Use grouping with parenthesis and store the first group.
if( $line =~ /(\S{2}DT\S{3})/i )
{
my $substring = $1;
}
The code above fixes the immediate problem of pulling out the first table name. However, the question also asked how to pull out all the table names. So:
# FROM\s+ match FROM followed by one or more spaces
# (.+?) match (non-greedy) and capture any character until...

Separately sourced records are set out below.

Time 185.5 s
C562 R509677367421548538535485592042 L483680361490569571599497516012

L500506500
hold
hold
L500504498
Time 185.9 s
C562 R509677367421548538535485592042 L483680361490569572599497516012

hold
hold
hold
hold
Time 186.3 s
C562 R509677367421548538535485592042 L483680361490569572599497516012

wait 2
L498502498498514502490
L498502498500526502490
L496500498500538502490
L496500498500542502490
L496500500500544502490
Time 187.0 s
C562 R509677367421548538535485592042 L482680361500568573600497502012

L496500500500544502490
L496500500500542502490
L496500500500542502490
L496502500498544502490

# (?:x|y) match x OR y - next 2 matches
# [^,]\s+[^,] match non-comma, 1 or more spaces, and non-comma
# \s*; match 0 or more spaces followed by a semi colon
if( $line =~ /FROM\s+(.+?)(?:[^,]\s+[^,]|\s*;)/i )
{
# $1 will be table1, table2, table3
my #tables = split(/\s*,\s*/, $1);
# delim is a space/comma
foreach(#tables)
{
# $_ = table name
print $_ . "\n";
}
}
Result:
If $line = "SELECT * FROM AADTTAB, BBDTTAB;"
Output:
AADTTAB
BBDTTAB
If $line = "SELECT * FROM AADTTAB;"
Output:
AADTTAB
Perl Version: v5.10.0 built for MSWin32-x86-multi-thread
I prefer this:
my ( $table_name ) = $line =~ m/(\S{2}DT\S{3})/i;
This
scans $line and captures the text corresponding to the pattern
returns "all" the captures (1) to the "list" on the other side.
This psuedo-list context is how we catch the first item in a list. It's done the same way as parameters passed to a subroutine.

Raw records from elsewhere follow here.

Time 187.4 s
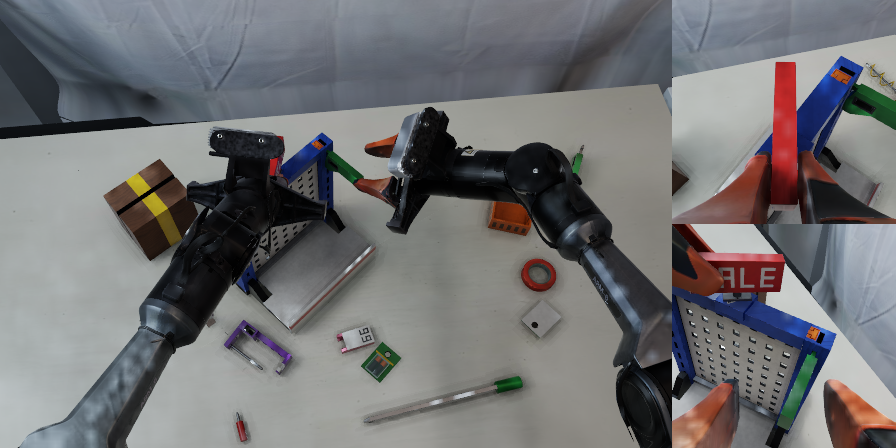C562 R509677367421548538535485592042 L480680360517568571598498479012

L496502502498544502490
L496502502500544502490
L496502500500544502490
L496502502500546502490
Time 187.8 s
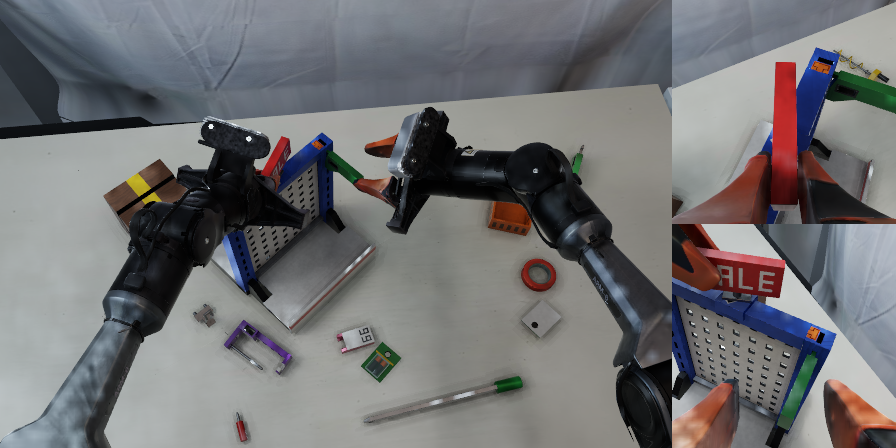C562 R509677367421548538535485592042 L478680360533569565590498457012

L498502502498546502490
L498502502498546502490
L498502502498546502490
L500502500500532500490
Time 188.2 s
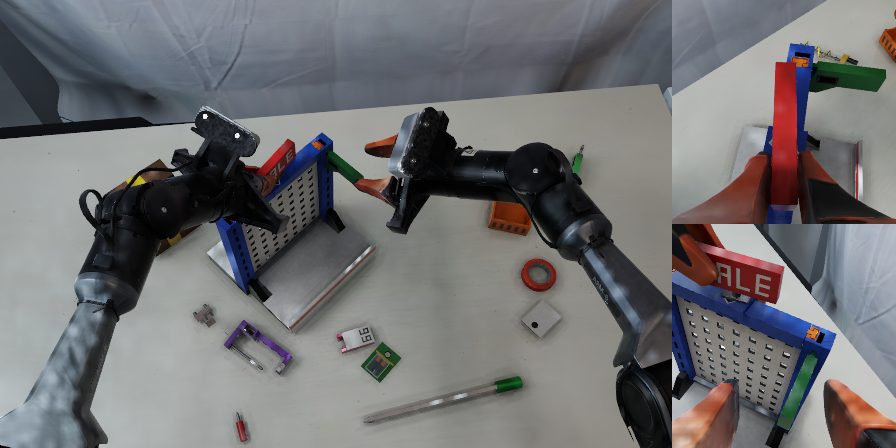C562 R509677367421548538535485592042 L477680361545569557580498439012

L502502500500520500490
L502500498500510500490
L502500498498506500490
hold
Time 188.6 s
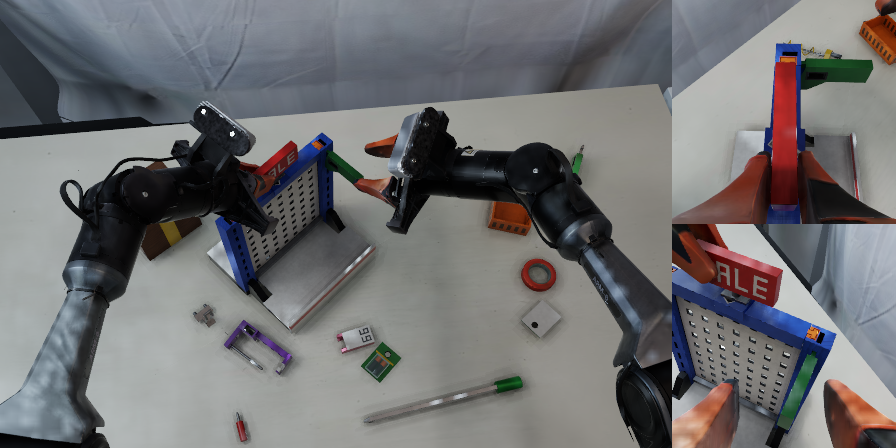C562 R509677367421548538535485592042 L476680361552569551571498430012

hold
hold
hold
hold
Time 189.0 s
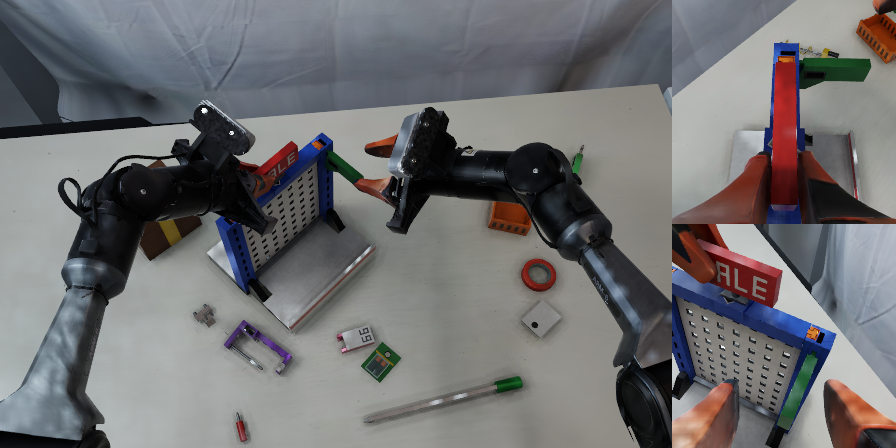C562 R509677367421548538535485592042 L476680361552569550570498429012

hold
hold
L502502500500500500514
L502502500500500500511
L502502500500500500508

my ( $first, $second, #rest ) = #_;
my ( $first_capture, $second_capture, #others ) = $feldman =~ /$some_pattern/;
NOTE:: That said, your regex assumes too much about the text to be useful in more than a handful of situations. Not capturing any table name that doesn't have dt as in positions 3 and 4 out of 7? It's good enough for 1) quick-and-dirty, 2) if you're okay with limited applicability.

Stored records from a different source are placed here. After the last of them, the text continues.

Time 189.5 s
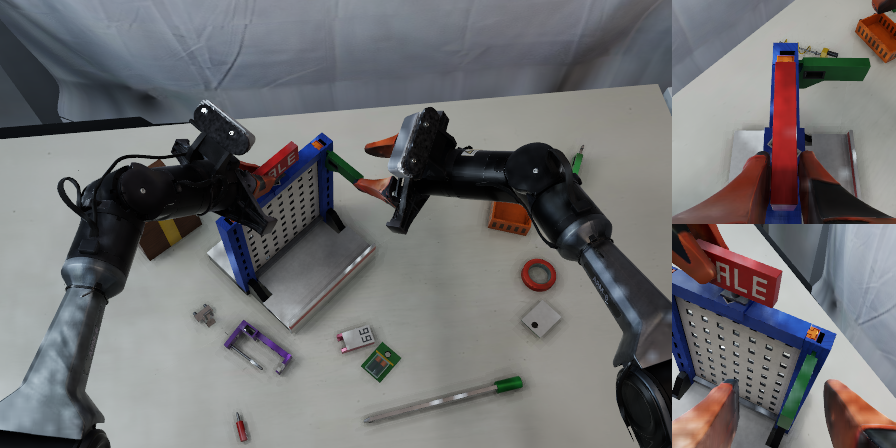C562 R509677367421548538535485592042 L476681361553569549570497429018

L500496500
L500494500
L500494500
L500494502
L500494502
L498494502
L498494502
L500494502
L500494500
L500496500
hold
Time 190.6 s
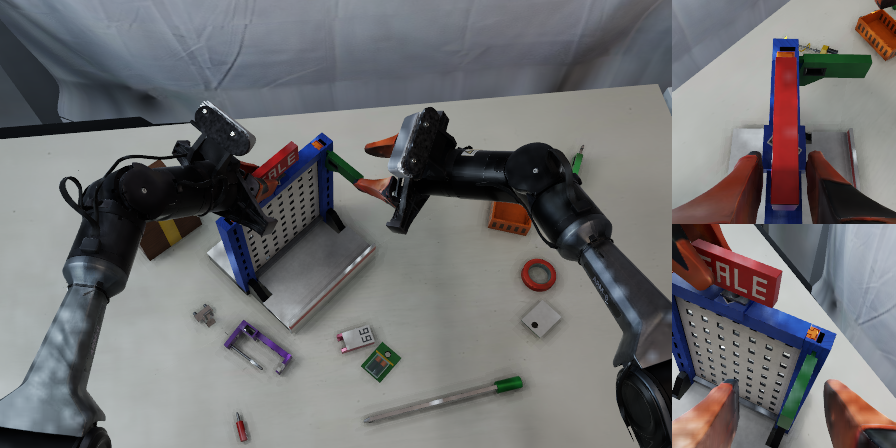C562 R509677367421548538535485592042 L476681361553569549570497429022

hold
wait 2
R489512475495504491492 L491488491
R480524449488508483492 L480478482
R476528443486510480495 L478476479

It would be better to match the pattern if it follows FROM. I assume table names consist solely of ASCII letters. In that case, it is best to say what you want. With those two remarks out of the way, note that a successful capturing regex match in list context returns the matched substring(s).
#!/usr/bin/perl
use strict;
use warnings;
my $s = 'select * from aadttab, bbdttab';
if ( my ($table) = $s =~ /FROM ([A-Z]{2}DT[A-Z]{3})/i ) {
print $table, "\n";
}
__END__
Output:
C:\Temp> s
aadttab
Depending on the version of perl on your system, you may be able to use a named capturing group which might make the whole thing easier to read:
if ( $s =~ /FROM (?<table>[A-Z]{2}DT[A-Z]{3})/i ) {
print $+{table}, "\n";
}
See perldoc perlre.
Parens will let you grab part of the regex into special variables: $1, $2, $3...
So:
$line = ' abc andtabl 1234';
if($line =~m/ (\S{2}DT\S{3})/i) {
# here I wish to get (only) substring that match to pattern \S{2}DT\S{3}
# (7 letter table name) and display it.
print $1."\n";
}
Use a capturing group:
$line =~ /(\S{2}DT\S{3})/i;
my $substr = $1;
$& contains the string matched by the last pattern match.
Example:
$str = "abcdefghijkl";
$str =~ m/cdefg/;
print $&;
# Output: "cdefg"
So you could do something like
if($line =~m/ \S{2}DT\S{3}/i) {
print $&."\n";
}
WARNING:
If you use $& in your code it will slow down all pattern matches.